In the overwhelming majority of cases this is a nonsensical requirement, if the function can take 3 borrowed strings you just implement a single function which takes 3 borrowed strings.

In the (rare) situation where optimising for maybe-owned makes sense, you use a wrapper type over "owned or borrowed". Which still needs no "interface or inheritance".

tracker1•1mo ago
I never really put much thought into it either, until I started playing with Rust, which pretty much supports every common way to use strings out there. Mostly for compatibility sake, but still, it's wild all the same.
bjourne•1mo ago
"Optimized" string types are everywhere and I bet that multiple people have already created string types almost identical to German strings. But the memory savings are small and they are not more efficient than ordinary strings. For string comparison you compare the pointers, which is cheaper than comparing two pairs of registers.
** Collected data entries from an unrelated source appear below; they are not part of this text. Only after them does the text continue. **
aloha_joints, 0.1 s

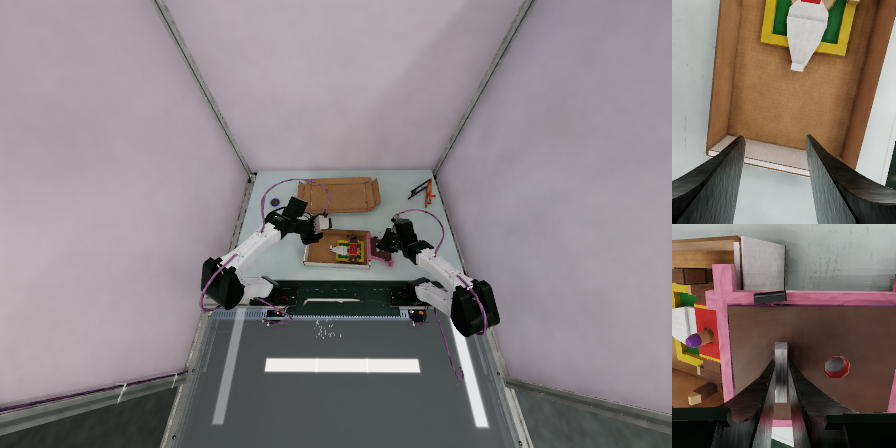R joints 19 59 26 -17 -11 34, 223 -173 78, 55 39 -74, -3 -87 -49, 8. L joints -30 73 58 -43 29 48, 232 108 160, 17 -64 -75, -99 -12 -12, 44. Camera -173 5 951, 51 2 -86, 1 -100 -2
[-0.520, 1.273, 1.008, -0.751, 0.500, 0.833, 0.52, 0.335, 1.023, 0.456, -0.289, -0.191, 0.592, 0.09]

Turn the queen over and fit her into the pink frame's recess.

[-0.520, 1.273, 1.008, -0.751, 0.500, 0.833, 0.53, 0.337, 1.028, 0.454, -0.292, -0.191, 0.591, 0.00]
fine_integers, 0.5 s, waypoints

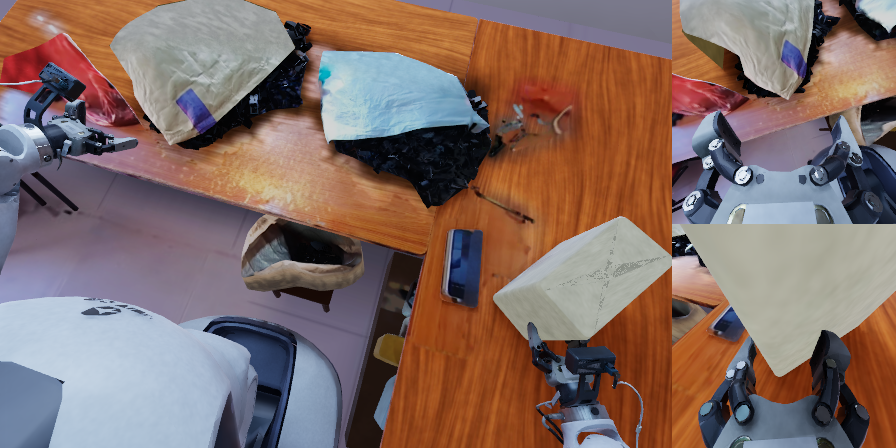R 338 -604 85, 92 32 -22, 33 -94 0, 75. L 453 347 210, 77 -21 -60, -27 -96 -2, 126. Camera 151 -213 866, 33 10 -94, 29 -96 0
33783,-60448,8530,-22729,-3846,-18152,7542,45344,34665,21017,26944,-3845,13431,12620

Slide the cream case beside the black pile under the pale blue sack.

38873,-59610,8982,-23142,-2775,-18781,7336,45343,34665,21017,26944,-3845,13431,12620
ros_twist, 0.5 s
If the pointers mismatch you compare the (cached) hashes and only if they match do you need to compare characters. For the prefix query, starts_with(content, 'http'), just store a string of the four-character prefix. With immutable strings the overhead is just one pointer.
f1shy•1mo ago
Do you have a pointer to real world data about the effectiveness of these optimizations? I learned about it (SSO, in std lib which is basically the same) in an article which really made it look as that would make anything in C++ blazing fast. In the codebases I worked, a couple of times, I did measure (what you shoud do before optimizing) and the results where between absolutely negligible to worst when active. But that were 3 data points. Mind you one in a real time database.
orphea•1mo ago
Something is very wrong with the site's design. The header's font size is 9.8px, the body is 13px.
tracker1•1mo ago
Yeah, zooming doesn't even work properly and was difficult for me to read.
thaumasiotes•1mo ago
> We would like to have a string that is very cheap to construct and points to a region of memory that is currently valid, but may become invalid later without the string having control over it.

> This is where transient strings come in. They point to data that is currently valid, but may become invalid later, e.g., when we swap out the page on which the payload is stored to disk after we’ve released the lock on the page.
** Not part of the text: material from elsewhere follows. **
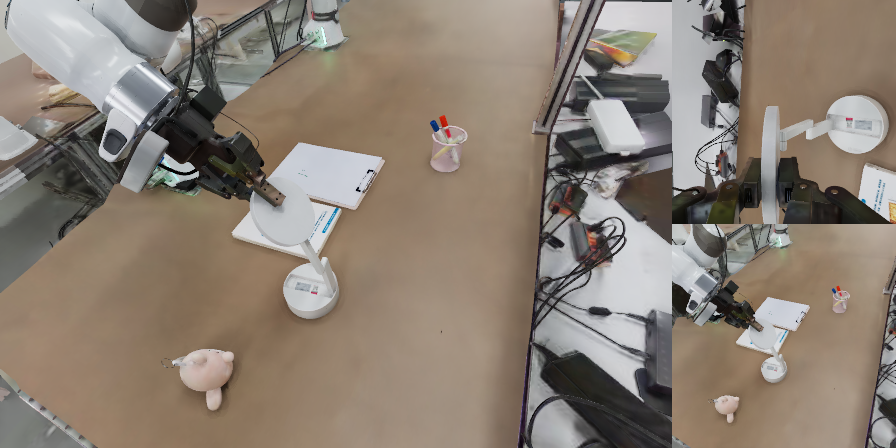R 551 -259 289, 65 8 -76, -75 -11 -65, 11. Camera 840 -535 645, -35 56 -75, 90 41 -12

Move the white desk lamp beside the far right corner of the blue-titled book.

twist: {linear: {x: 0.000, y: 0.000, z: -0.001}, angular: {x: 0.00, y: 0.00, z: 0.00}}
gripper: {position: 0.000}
> Creating them has virtually no overhead: They simply point to an externally managed memory location. No memory allocation or data copying is required during construction! When you access a transient string, the string itself won’t know whether the data it points to is still valid, so you as a programmer need to ensure that every transient string you use is actually still valid. So if you need to access it later, you need to copy it to memory that you control.

Hm. What if I don't bother with that and I just read from the transient string? It's probably still good.

> In C, strings are just a sequence of bytes with the vague promise that a \0 byte will terminate the string at some point.

> This is a very simple model conceptually, but very cumbersome in practice:

> What if your string is not terminated? If you’re not careful, you can read beyond the intended end of the string, a huge security problem!

This sounds like a problem that transient strings were designed to exemplify. How do they improve on the C model?

-----

I was interested that the short strings use a full 32-bit length field. That's a lot of potential length for a string of at most 12 characters.

If we shaved that down to the four bits necessary to represent a number from 0-12, we'd save 28 bits, which is 3.5 characters. Adding three characters to the content would bring the potential length of a short string up to 15, requiring 0 additional length bits. And we'd have four bits left over.

I assume we aren't worried about this because strings of length 13-15 are already rare and it adds a huge amount of complexity to parsing the string, but it was fun to think about.

ReptileMan•1mo ago
Joel had a very nice quote - the whole history of C/C++ is them trying to deal with strings. In a way it is both worrying and encouraging that 50 years in there is still development in the area.